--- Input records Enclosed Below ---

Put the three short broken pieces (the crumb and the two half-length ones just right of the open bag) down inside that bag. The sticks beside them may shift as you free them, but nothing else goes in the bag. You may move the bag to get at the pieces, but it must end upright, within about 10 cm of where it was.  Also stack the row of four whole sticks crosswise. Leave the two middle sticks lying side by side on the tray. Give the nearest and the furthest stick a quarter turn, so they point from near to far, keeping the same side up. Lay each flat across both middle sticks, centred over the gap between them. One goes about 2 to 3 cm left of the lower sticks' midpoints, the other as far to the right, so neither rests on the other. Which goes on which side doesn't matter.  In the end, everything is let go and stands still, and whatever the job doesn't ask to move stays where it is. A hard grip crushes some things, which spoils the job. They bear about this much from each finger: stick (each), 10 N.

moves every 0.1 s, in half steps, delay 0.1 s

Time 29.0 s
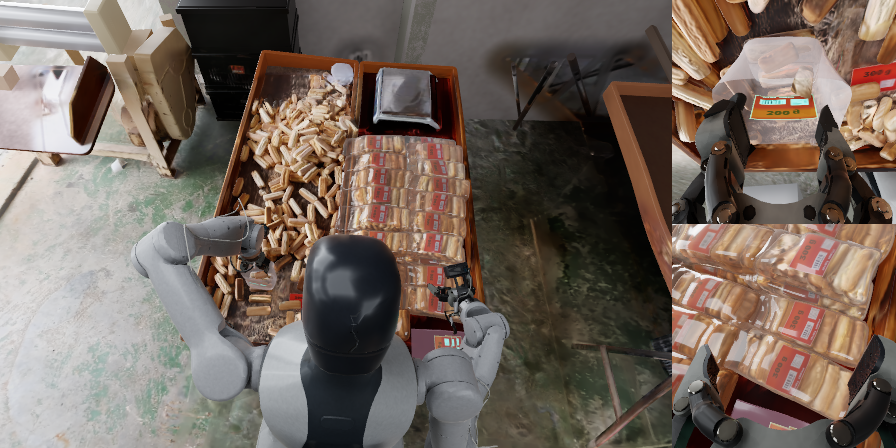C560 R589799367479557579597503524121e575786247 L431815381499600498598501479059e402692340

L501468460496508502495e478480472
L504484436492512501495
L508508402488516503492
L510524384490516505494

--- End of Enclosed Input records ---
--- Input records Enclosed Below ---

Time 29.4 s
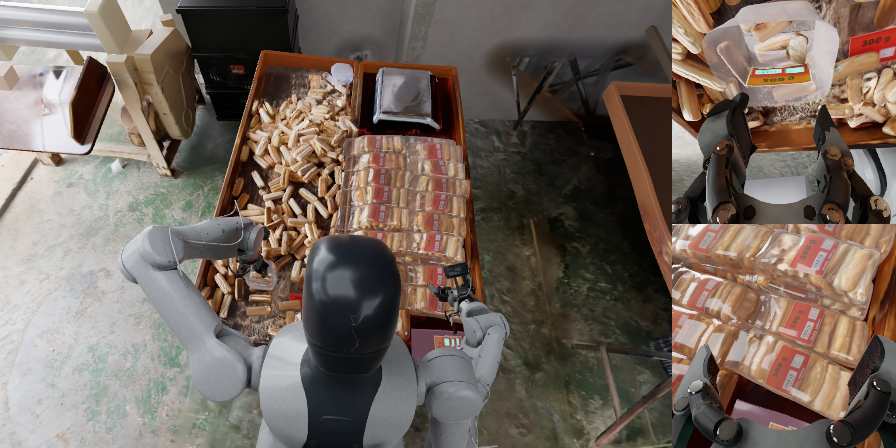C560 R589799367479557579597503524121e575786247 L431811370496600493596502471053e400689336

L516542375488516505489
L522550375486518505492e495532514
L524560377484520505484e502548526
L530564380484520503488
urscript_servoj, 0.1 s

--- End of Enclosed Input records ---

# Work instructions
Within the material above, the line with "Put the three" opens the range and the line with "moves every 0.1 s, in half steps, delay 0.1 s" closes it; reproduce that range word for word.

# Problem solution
Put the three short broken pieces (the crumb and the two half-length ones just right of the open bag) down inside that bag. The sticks beside them may shift as you free them, but nothing else goes in the bag. You may move the bag to get at the pieces, but it must end upright, within about 10 cm of where it was.  Also stack the row of four whole sticks crosswise. Leave the two middle sticks lying side by side on the tray. Give the nearest and the furthest stick a quarter turn, so they point from near to far, keeping the same side up. Lay each flat across both middle sticks, centred over the gap between them. One goes about 2 to 3 cm left of the lower sticks' midpoints, the other as far to the right, so neither rests on the other. Which goes on which side doesn't matter.  In the end, everything is let go and stands still, and whatever the job doesn't ask to move stays where it is. A hard grip crushes some things, which spoils the job. They bear about this much from each finger: stick (each), 10 N.

moves every 0.1 s, in half steps, delay 0.1 s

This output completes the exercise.